Polylactide (PLA) is a thermoplastic synthetic biopolymer with unique bio-properties including biocompatibility, biodegradability and antibacterial activity, due to which it is widely used for biomedical application (such as musculoskeletal injuries, tissue engineering, drug release systems) [7,8,9]. PLA melt-spun yarns are widely investigated in order to improve and develop new functional properties for biocompatible and biodegradable yarns. M. Naeimirada et al. [5] investigated the production of melt-spun hollow PLA fibers. They estimated that throughput of PLA polymer and winding speed of fibers have a significant influence on fiber cross section, linear density and tensile properties, though the extrusion temperature and quench flow caused marginal changes to the internal diameter, tensile strength and tenacity of fibers. Such PLA hollow fibers may be used for drug transportation in medicine and agriculture. Y. Kawahara and coauthors [7] investigated bicomponent PLA/poly (butylene terephthalate) (PBT) melt-spun fibers for their application in medical clothing materials. Bicomponent fibers (core: PBT, skin: PLA) have lower tensile properties than pure PLA or PBT fibers. M. Maqsood et al. [8] studied manufactured PLA multifilament yarns containing phosphorous–nitrogen-based flame retardant (EXP) as an acidic source, together with kraft lignin (KL) as carbonic source. It was estimated that with higher content of KL and EXP, elongation at the break of multifilament yarns was decreased and yarns with lower mechanical properties were obtained [8]. The same results were noted when analyzing PLA with soy fillers melt-spun fibers which may be used for biodegradable nonwovens. It was estimated that the addition of soy fillers to PLA slightly decreased the tensile properties of fibers, though tensile modules do not change [10]. A. Mujica-Garcia and coauthors [11] estimated that the tensile properties and thermal stability of melt-spun PLA/cellulose nanocrystals (PLA/CNC) fibers (with a 1% weight fraction of nanocrystals) would significantly improve with the addition of CNC. A.S. Doumbia et al. [12] investigated the influence of ZnO on the structure of antibacterial PLA melt-spun yarns. They analyzed two types of ZnO nanoparticle: those with surface treatment (ZnO_T) and those without surface treatment (ZnO_NT), with concentration of 1% and 3% nanoparticles. PLA multifilament yarns with 3% of ZnO_NT exhibited the lowest mechanical properties.

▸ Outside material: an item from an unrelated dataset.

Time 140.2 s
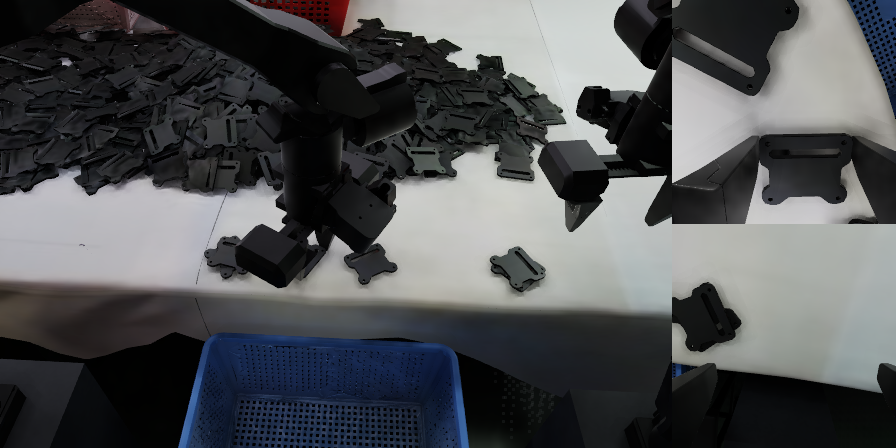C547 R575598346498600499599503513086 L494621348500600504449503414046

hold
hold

Natural compounds from plants demonstrate antibacterial, antifungal and antioxidant activity. PLA films with incorporated bergamot, lemongrass, rosemary, clove, oregano, thymol essential oils and cinnamon oil, as well as grapefruit seed extract, were developed for their application in active packaging materials [13,14,15,16,17]. The beneficial properties of natural products can be introduced to textiles during their manufacturing process or during finishing. This resulted in the successful formation of polypropylene (PP) melt-spun multifilament yarns with propolis extract [18] or PET braided yarns with Laurus nobilis [19]. M. Kanerva and coauthors [20] formed polyethylene (PE), PP, PLA, polyamide (PA) and cornstarch-based biopolymer (CS) melt-spun yarns with pine rosin. For all fibers, the addition of rosin tended to decrease the initial stiffness of the yarns. It was estimated that the antibacterial properties of melt-spun yarns against S. aureus and against E. coli were dependent on the selected polymer type.

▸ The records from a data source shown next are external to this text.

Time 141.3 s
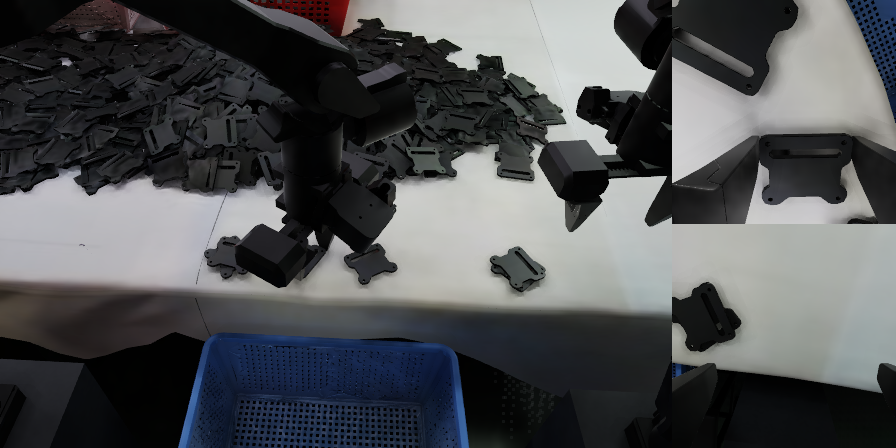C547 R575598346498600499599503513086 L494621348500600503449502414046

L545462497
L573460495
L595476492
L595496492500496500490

Another beneficial natural material is Myrrh, which has long been used as a medicine and wound dressing. It has good antimicrobial effects against Staphylococcus aureus, Salmonella enterica serovar, Typhimurium strains, Klebsiella pneumoniae, Serratia marcescens, Enterobacter cloacae, Pseudomonas aeruginosa, Providencia stuarti, Escherichia coli. Myrrh is an aromatic gum resin obtained from a small tree found in northeast tropical Africa, Arabia and the Indian subcontinent. Compositionally, myrrh consists of alcohol-soluble resins (25–40%), volatile oils (3–8%) and a water-soluble gum (30–60%) [21,22,23,24]. It was estimated that myrrh extract produces good color fastness properties on wool and silk fabrics and improves the tensile strength of analyzed samples [21]. According H.A. Al Alamoudi and A.A. Salem [21] research of natural products use in textiles are very pure poor, although natural products may significantly improve the functional properties of textiles. Due these reasons, the modification of textile raw materials or final textile products with natural materials must be investigated.

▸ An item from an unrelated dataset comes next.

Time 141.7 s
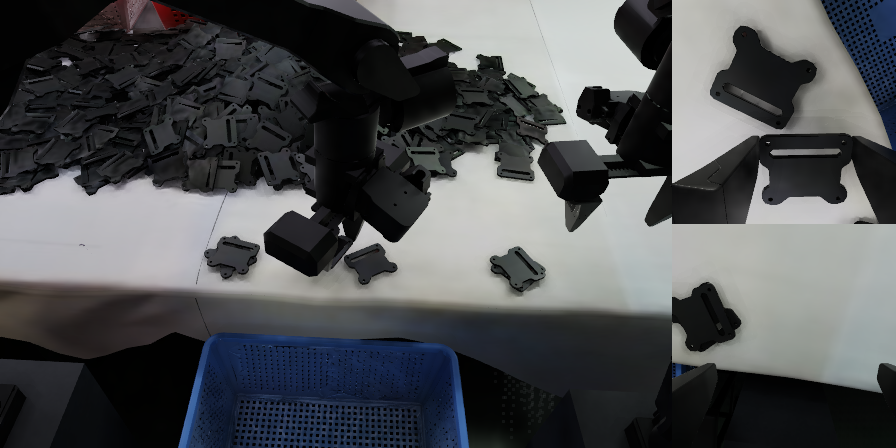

The aim of this research is to investigate the possibilities of forming biodegradable melt-spun multifilament PLA yarns with myrrh resin. In order to investigate the influence of myrrh extract on the PLA melt spinning process, two types of myrrh extracts (ethanolic and aqueous) were analyzed. The influence of myrrh extracts on PLA melt-spun yarns and PLA films structure, mechanical and thermal properties were investigated in this research.

2. Materials and Methods

2.1. Materials

Films and multifilament yarns were formed from the polylactic acid (PLA) 6100D (Nature Works, Blair, NE, USA). Its glass transition temperature is 55–60 °C and melting temperature is 165–180 °C [25]. Myrrh resin was imported from India (Ekokolekcija, Vilnius, Lithuania). Ethanol (96%) for extraction was purchased from Stumbras (Kaunas, Lithuania).

2.2. Preparation of Myrrh Ethanolic Extract

Solid particles of myrrh rosin were crushed to a fine powder before the extraction process. For extraction of raw myrrh, 96% ethanol was used. Mass ratio of myrrh rosin and ethanol in extraction mixture was 30/70. Myrrh ethanolic extract was produced for 12 h in a round bottom flask at boiling point of ethanol (approximately at 78 °C). Gentle boiling of ethanolic extraction mixture was ensured by heating at 90 °C in the sand bath. The mixture was stirred with a magnetic stirrer at 400 rpm (IKA RH, basic KT/C, Staufen, Germany) during whole extraction period. The reflux condenser (Allihn type, Schott AG, Mainz, Germany) was used to prevent solvent evaporation from the boiled ethanolic myrrh extract. Myrrh ethanolic extract was filtered by Filtrak No. 389 filter paper using a Buchner funnel to remove the undissolved solid particles (sand and ground myrrh).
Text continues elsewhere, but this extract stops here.